I read an interesting explanation recently that said that some people are "askers" and some people are "guessers." The askers are straightforward; they don't mind being told "no" so they have no problem directly asking for what they want. The guessers feel it's rude to put the other person in a position where they have to say no (because they themselves feel guilty saying no), so they just expect others to guess their feelings, which depends precariously upon shared expectations. "If you're a Guess Culture person . . . then unwelcome requests from Ask Culture people seem presumptuous and out of line, and you're likely to feel angry, uncomfortable, and manipulated. If you're an Ask Culture person, Guess Culture behavior can seem incomprehensible, inconsistent, and rife with passive aggression." It sounds to me like you are an asker and your husband is a guesser. Guessers tend to feel that peace is the avoidance of conflict and Askers feel that peace is addressing and solving conflict.

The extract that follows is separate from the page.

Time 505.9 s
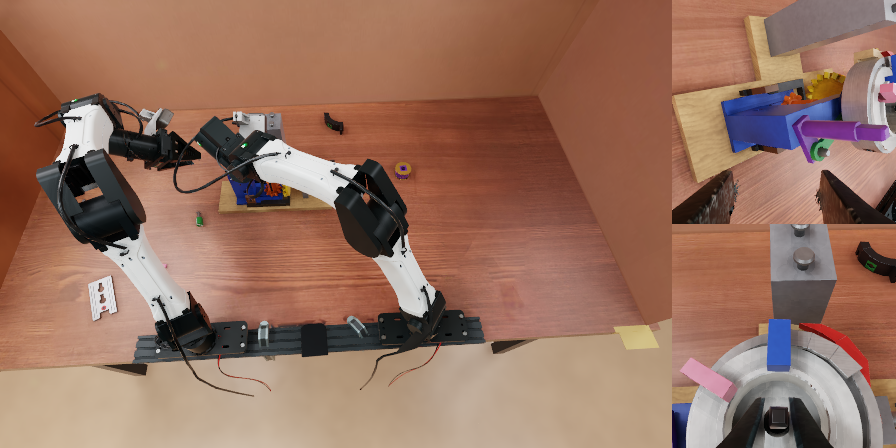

Your husband seems to need help in this area too. "You're treating me like a kid!" and stomping off to slam a door is very different from, "Thanks for telling me, but to be honest it makes me feel like a little kid when you do that." The latter gives you the opportunity to say, "Oh, no honey, of course that's not how I feel. I think we're just learning how to communicate better." Therapy, alone or together, is never a bad idea. We can all use help growing in self-awareness and shoring up our sense of self so that criticism is not a fatal blow but an opportunity to grow closer.